- Born: January 28, 1985 (age 41) Dolyna, Prykarpattia
- Education: Lviv Institute of Banking
- Occupations: Banker and Economist

= Vitaliy Romanchukevych =

Ukrainian banker

Vitaliy Romanchukevych (born January 28, 1985) is a Ukrainian banker, economist who is chairman of the Board of JSC European Industrial Bank, First vice president of the Association of Ukrainian Banks (AUB) and the judge of the Arbitration Court of AUB. He previously worked at the National Bank of Ukraine for more than 10 years.

== Early life and education ==
Vitaly Romanchukevych was born on January 28, 1985, in Dolyna, Prykarpattia. Studied at Dolyna Secondary School No. 4 and Dolyna Natural and Mathematical Lyceum at the Faculty of Physics and Mathematics.

In 2007, he graduated with honors with MA in banking from the Lviv Institute of Banking, and a year earlier he got a BA degree in business economics. He also obtained a higher education in law at the correspondence department of the Lviv State University of Internal Affairs.

In December 2007 he became economist of the 1st category of the Department of Regulation of Monetary and Credit and Stock Markets of the Department of Monetary Policy of the NBU.

In 2011, he graduated from the Ukrainian Academy of Banking of the National Bank of Ukraine, specializing in "Money, Finance and Credit".

In 2012, he received the scientific degree as a candidate of economic sciences, the topic of his dissertation was "Monetary and credit policy of Ukraine in the conditions of the globalization of the economy."

In 2013, he earned a master's degree in "Social Development Management" at the Institute of Senior Managers of the National Academy of Public Administration under the President of Ukraine.

== Career ==
In 2009 Romanchukevych was appointed Chief Economist of the Department of Monetary Market Analysis and Forecasting of the General Department of Monetary and Credit Policy of the National bank of Ukraine. In 2013 He was made Deputy Head of the Department and in 2015 he was moved to head of the Department of Monetary and Credit Market Analysis. Where he stayed until 2018. During this period, in 2014, he entered doctoral studies at the University of Banking.

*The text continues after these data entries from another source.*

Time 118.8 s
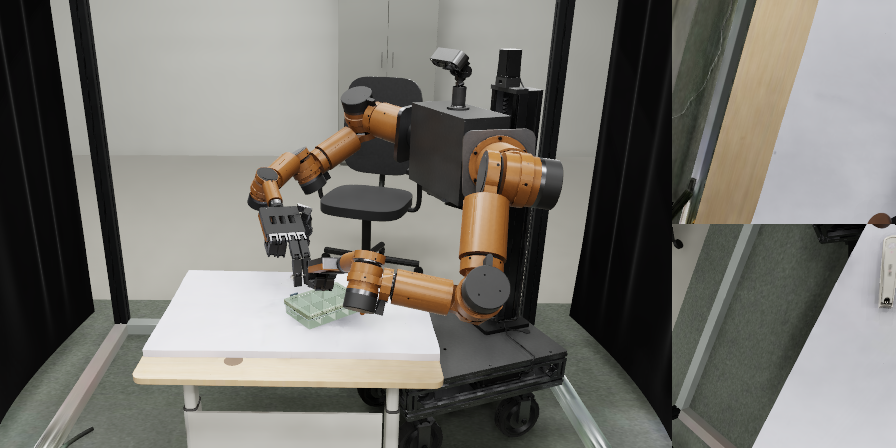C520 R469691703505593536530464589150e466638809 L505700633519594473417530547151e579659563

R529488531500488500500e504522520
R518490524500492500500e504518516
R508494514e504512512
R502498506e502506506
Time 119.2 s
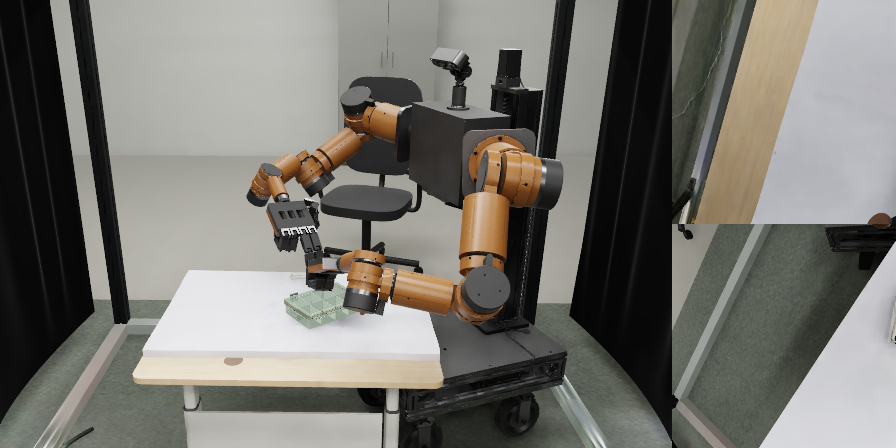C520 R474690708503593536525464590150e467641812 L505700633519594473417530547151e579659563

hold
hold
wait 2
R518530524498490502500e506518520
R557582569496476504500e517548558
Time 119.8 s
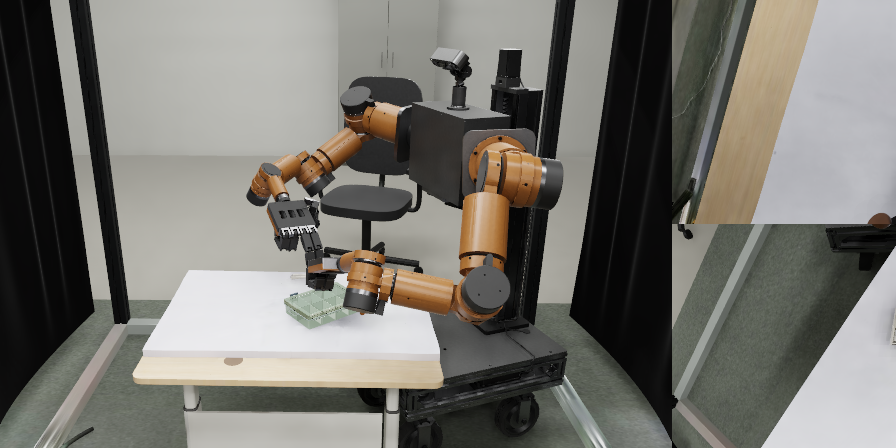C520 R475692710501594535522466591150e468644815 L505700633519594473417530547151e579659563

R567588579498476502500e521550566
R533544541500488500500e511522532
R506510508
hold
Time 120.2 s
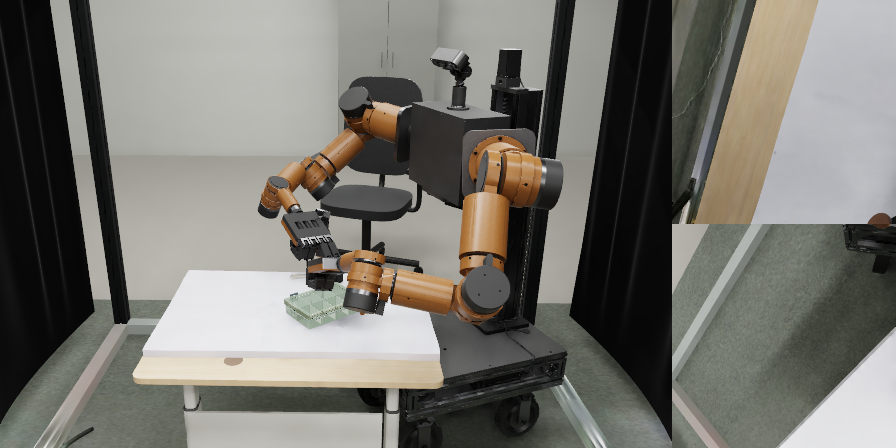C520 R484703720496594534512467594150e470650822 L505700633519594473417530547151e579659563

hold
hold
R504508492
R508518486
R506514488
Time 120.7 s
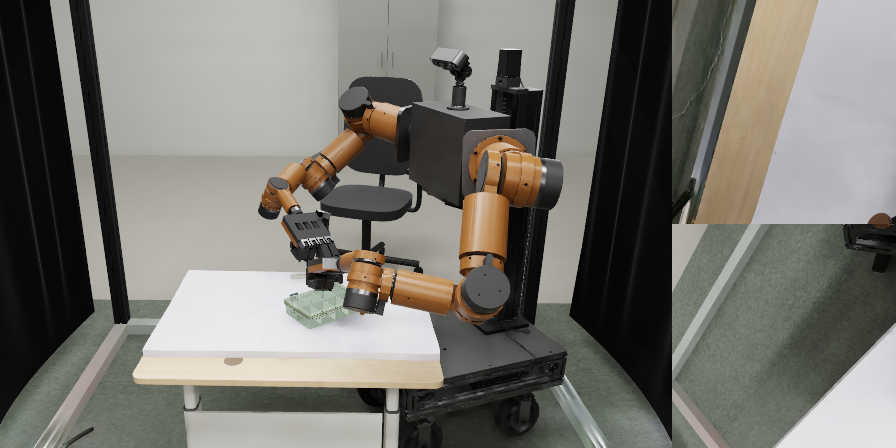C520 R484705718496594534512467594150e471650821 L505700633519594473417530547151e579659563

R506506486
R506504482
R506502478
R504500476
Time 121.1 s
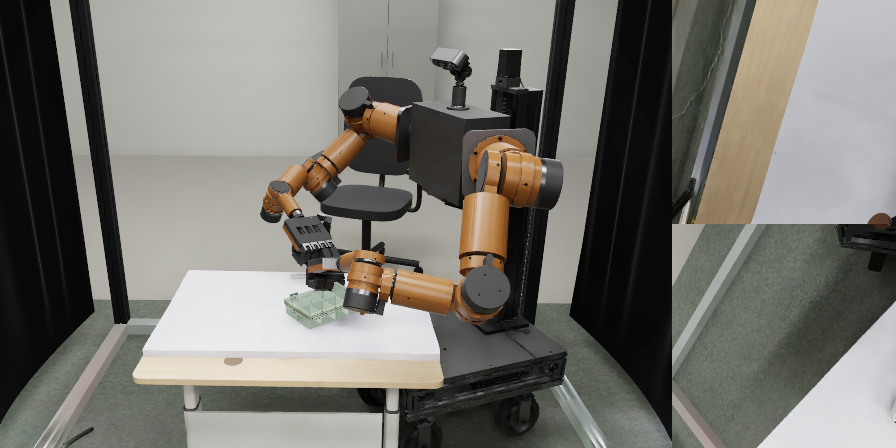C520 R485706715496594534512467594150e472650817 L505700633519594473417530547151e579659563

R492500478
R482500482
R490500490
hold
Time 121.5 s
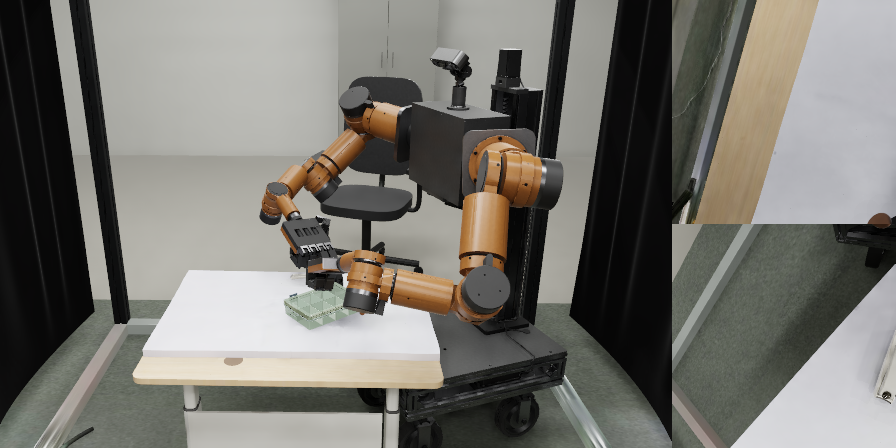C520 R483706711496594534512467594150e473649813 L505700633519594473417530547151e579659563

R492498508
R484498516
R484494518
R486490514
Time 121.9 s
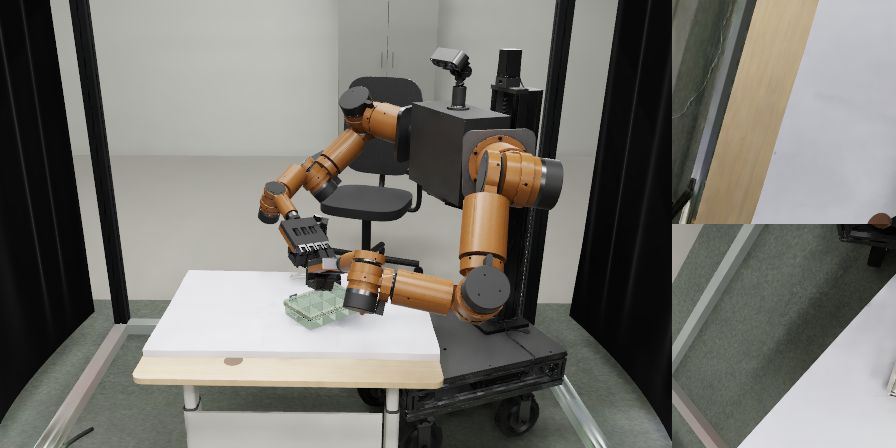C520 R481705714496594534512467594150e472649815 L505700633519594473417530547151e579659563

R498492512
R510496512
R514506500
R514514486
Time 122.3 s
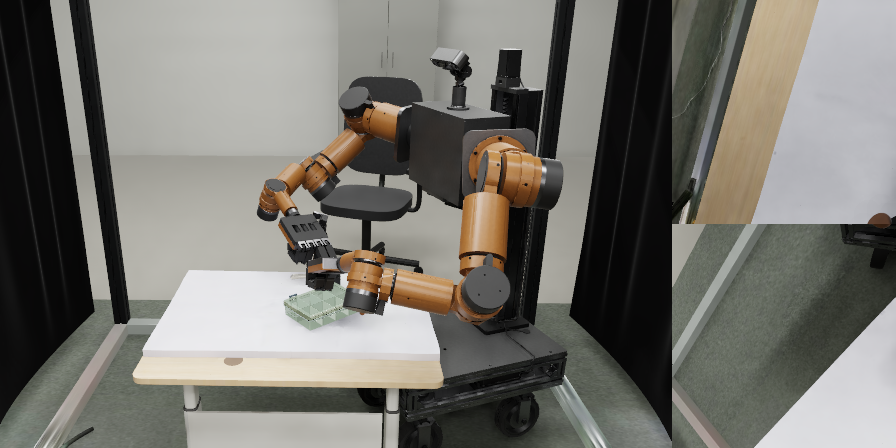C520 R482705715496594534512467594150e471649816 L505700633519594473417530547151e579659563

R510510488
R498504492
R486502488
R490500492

In 2018 Romanchukevych became First Deputy Chairman of the management board of JSC "Industrialbank", member of the management board.

In May 2019 he also became First vice-president of the Association of Ukrainian Banks.

In 2020, he defended his dissertation research on the topic "Modernization of the State Financial Policy of Sustainable Development" and received the scientific degree of Doctor of Economic Sciences. He continues to engage in scientific research, has more than 32 scientific papers.

He also studied and gained practical experience in the European Central Bank, The Central Bank of the Russian Federation in Tula, Russia, the Joint Vienna Institute, the Lee Kuan Yew School of Public Policy in Singapore, and the 2021S UCGA Board Direction. Education program in corporate governance is a joint INSEAD and UCGA project. Board Direction is therefore based upon best practices and case studies from INSEAD, London Business School and Harvard, ICA International Certificate in Compliance and in AML, Introductory Level, etc.

In December 2021 he was appointed Chairman of the Board of JSC European Industrial Bank.